I haven’t measured myself yet this week, so I’m not sure if I’ve lost any weight. However, I have been in weight-loss purgatory for the last month. In a way it’s been good for me. Over the last few weeks, I’ve started to really see how much weight I’ve lost. Before, I was having a difficult time seeing that I’ve lost weight. When I looked in the mirror, I saw the same person looking back at me.
I finally clicked that I’m losing weight when I was sorting through pictures of J and I. I could visibly see that my face has gotten a little thinner. Then, there’s how I feel. I’ve always been strong. However, it’s been nice to touch my stomach and actually feel that ‘yes, I do have abs under there.’
That being said, I do want to reach my goal. I want to be fully into a size 18 US/ 22 UK by the end of October. Then, I want to work my way down to a size 16 US/ 20 UK and hopefully onto a 14 US/ 18 UK in the 6 months following. To try and push through my plateau, I’ve done a lot of research, as well as received advice from great friends and family members.

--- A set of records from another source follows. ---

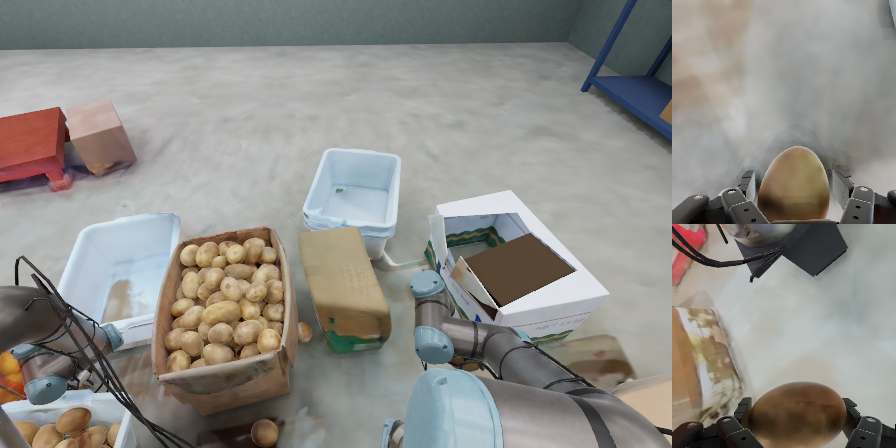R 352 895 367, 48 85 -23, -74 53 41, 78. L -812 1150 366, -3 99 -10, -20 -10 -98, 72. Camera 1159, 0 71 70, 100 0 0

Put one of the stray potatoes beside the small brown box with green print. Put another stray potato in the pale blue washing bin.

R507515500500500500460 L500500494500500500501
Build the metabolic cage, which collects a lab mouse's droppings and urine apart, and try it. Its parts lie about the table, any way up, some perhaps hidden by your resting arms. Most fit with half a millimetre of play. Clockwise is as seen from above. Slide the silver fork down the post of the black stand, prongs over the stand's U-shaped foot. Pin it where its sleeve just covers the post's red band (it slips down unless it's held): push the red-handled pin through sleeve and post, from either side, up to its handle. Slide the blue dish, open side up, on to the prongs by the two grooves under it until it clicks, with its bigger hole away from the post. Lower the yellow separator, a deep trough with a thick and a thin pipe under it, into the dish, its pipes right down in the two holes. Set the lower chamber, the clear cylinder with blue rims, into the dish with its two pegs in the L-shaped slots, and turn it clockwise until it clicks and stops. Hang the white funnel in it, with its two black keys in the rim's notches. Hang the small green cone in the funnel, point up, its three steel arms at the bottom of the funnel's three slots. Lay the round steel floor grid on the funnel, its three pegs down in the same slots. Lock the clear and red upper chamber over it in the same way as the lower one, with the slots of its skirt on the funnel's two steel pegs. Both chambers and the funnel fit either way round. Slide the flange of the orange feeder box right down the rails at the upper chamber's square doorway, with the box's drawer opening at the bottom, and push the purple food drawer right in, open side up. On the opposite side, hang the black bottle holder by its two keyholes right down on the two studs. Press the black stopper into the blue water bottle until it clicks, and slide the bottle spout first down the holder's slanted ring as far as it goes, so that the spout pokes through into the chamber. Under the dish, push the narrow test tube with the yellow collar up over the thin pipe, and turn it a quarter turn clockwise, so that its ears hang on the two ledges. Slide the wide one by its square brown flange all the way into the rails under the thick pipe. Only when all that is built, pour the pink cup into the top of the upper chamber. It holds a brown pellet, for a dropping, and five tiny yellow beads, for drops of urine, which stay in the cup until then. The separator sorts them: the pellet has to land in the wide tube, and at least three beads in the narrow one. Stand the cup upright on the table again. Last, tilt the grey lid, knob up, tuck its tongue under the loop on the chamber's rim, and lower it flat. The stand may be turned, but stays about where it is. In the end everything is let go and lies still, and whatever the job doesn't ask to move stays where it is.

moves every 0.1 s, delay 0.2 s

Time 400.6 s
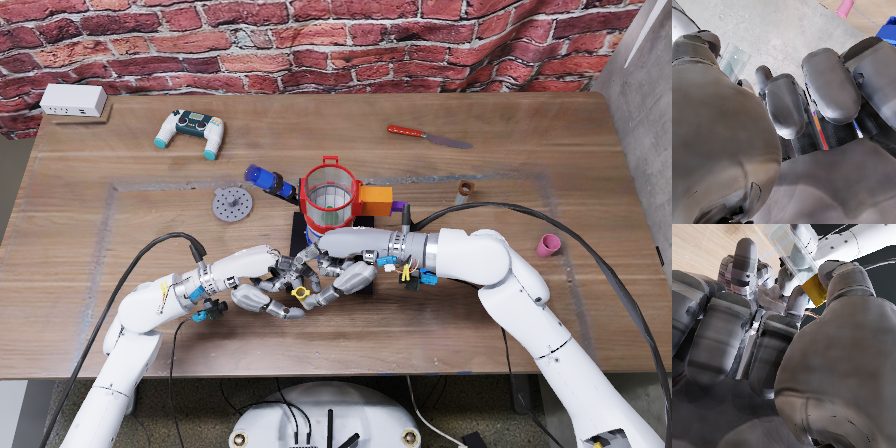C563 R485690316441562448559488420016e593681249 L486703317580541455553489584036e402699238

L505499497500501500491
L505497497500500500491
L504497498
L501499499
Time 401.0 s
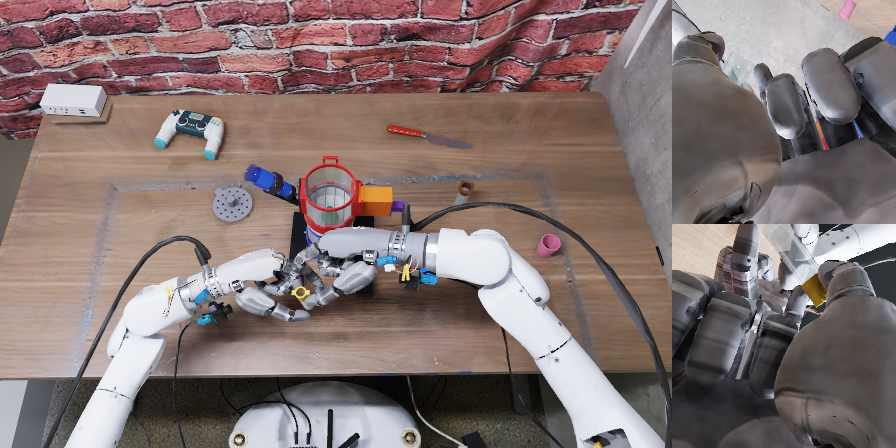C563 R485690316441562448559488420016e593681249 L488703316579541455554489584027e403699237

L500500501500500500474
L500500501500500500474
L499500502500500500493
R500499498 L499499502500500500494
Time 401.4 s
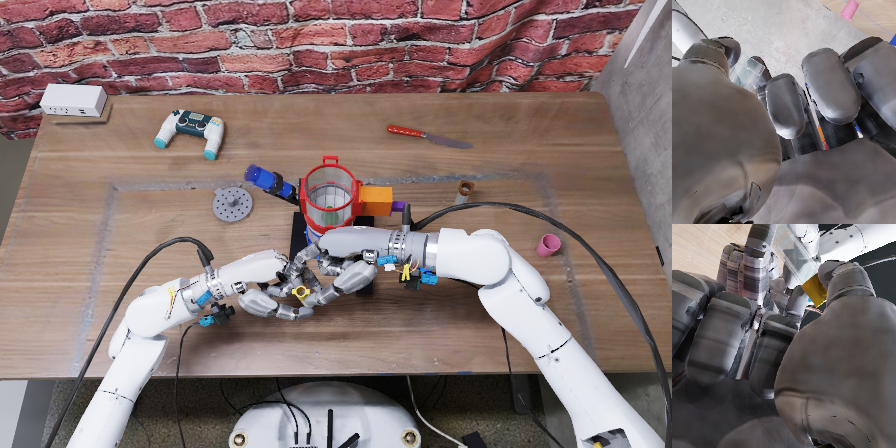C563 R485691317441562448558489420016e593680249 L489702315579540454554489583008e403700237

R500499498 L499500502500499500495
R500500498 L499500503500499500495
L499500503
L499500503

Through the advice and research, I’ve learned that sometimes the body stalls during weight loss, because it needs to adjust to itself. The advice that I’ve found regarding breaking through a plateau on LCHF diets is to either cut carbs back to between 20-25 g, cut back on or eliminate dairy, or try upping carb intake to shock the body.
I’ve decided to cut my carbs down to 20 g this week and limit my dairy intake. If this doesn’t help move me back into weight loss, J and I have talked about taking a break for a week. Even though I have hit a plateau on Banting, one thing has become evident– I’m happy eating this way, and I don’t want to go back to eating how I was before. In fact, I’m nervous about taking longer than a couple days off. So, even if it takes me months longer to break through my plateau, I have no plans on going back to eating a conventional high carb diet.
In other news, I’ve made the decision to reduce how often I post. I have plans to post at least once a week. However, with J and I filing for a Fiance Visa in the near future so we can get married, and my returning to America while we wait for said visa to come through, I’m not sure I can commit to posting more often. Please bear with me during the next few months.